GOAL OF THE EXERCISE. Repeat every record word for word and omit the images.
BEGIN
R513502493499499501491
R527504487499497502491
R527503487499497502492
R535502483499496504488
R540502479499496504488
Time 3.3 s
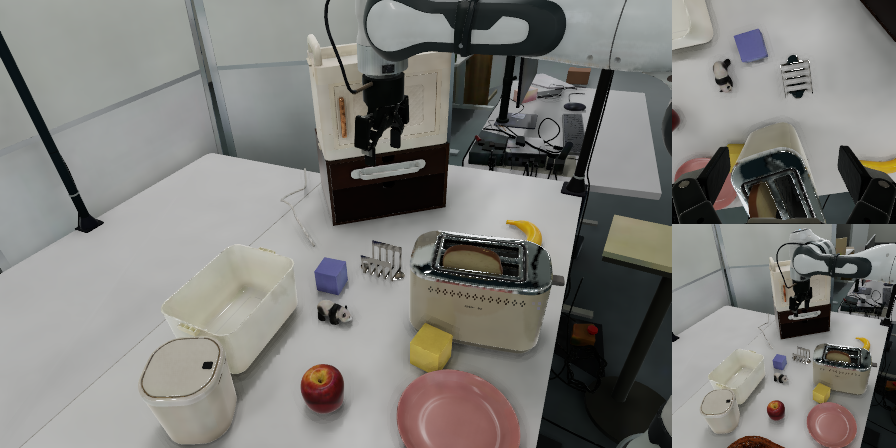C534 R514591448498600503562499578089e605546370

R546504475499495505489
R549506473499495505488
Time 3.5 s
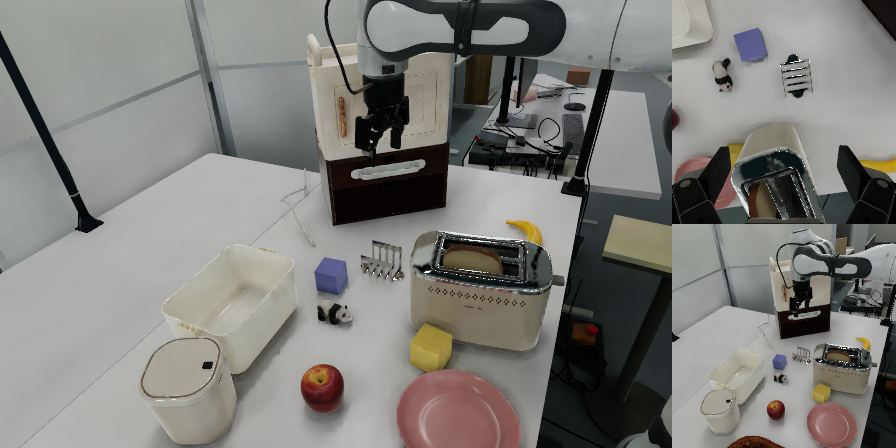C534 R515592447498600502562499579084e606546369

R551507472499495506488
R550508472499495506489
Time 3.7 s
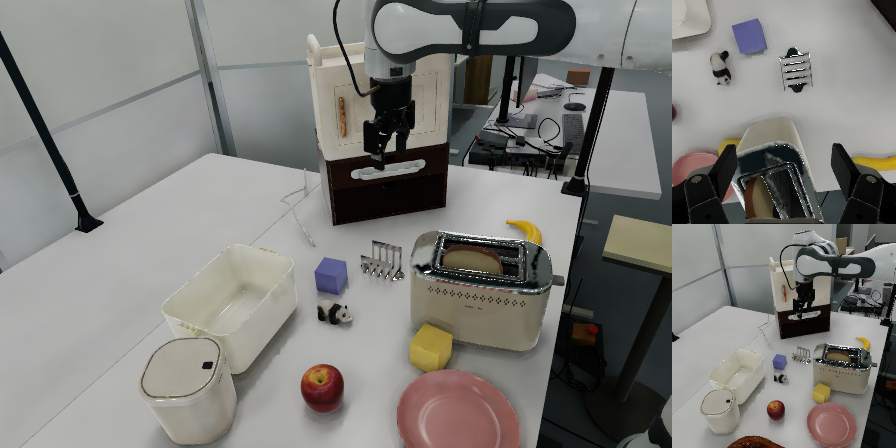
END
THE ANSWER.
R513502493499499501491
R527504487499497502491
R527503487499497502492
R535502483499496504488
R540502479499496504488
Time 3.3 s
C534 R514591448498600503562499578089e605546370

R546504475499495505489
R549506473499495505488
Time 3.5 s
C534 R515592447498600502562499579084e606546369

R551507472499495506488
R550508472499495506489
Time 3.7 s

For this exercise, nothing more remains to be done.